Exploring the microbiological basis of ulcerative colitis as an energy deficiency disease
Earley H1,2., Lennon G1,2., Balfe A1,2., Lavelle A1,2., Coffey JC 3., Winter DC2., O’Connell PR1,2
1. School of Medicine and Medical Science, University College Dublin. 2. Centre for Colorectal Disease, St. Vincent’s University Hospital, Dublin. 3. GEMS, University of Limerick.
The short chain fatty acid (SCFA) butyrate is the primary energy source for the colonic mucosa. Reduced abundance of this SCFA has been reported in the setting of ulcerative colitis (UC) and a lack of butyrate has been proposed as a potential aetiological factor in colonic inflammation. Commensal microbes, such as F. prausnitzii are involved in the production of butyrate. Other commensals are thought to have an inhibitory effect on butyrate, possibly through the production of toxic metabolites. One such metabolite is Hydrogen sulphide (H2S), believed to inhibit buyrate oxidation.
This study aimed to determine the relative abundance of butyrogenic F. pruasnitzii and microbes with the ability to produce H2S (Desulfobacter, Desulfobulbus and Bilophila wadsworthia) within the MGL of the colitic colon.
Paired mucosal brushings and biopsies were obtained from a cohort of 20 patients with active colitis and healthy controls and 14 patients with quiescent colitis.
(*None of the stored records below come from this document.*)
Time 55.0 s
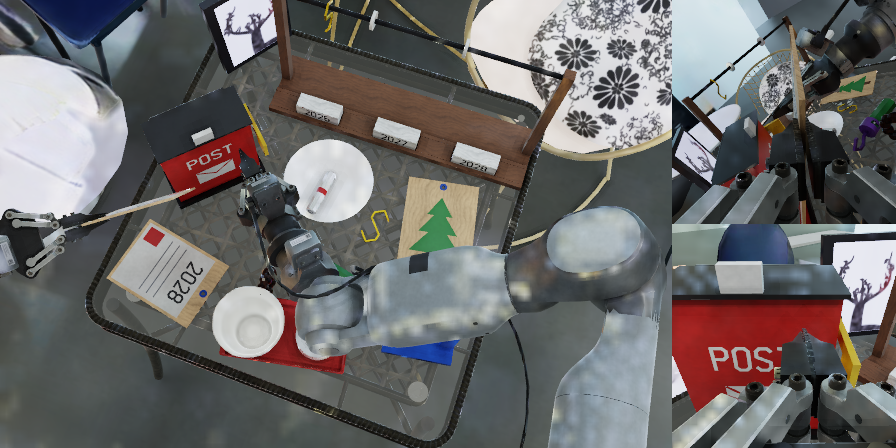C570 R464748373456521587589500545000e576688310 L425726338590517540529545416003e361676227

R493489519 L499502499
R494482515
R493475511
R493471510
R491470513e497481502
RT-PCR specific for F. prausnitzii, Desulfobacter, Desulfobulbus and B. wadsworthia was used to determine the abundance of each bacterial target in the MGL.
F. pruasnitzii was significantly more abundant in health compared to quiescent and active UC. The H2S-producing B. wadsworthia species was reduced in UC. No difference in the abundance of Desulfobulbus and Desulfobacter was observed between cohorts.
These data suggest that the reported deficiency of colonic butyrate in the setting of UC may be due to a primary deficiency, related to reduced microbial butyrate production, rather than inhibition of butyrate oxidation by microbial by-products.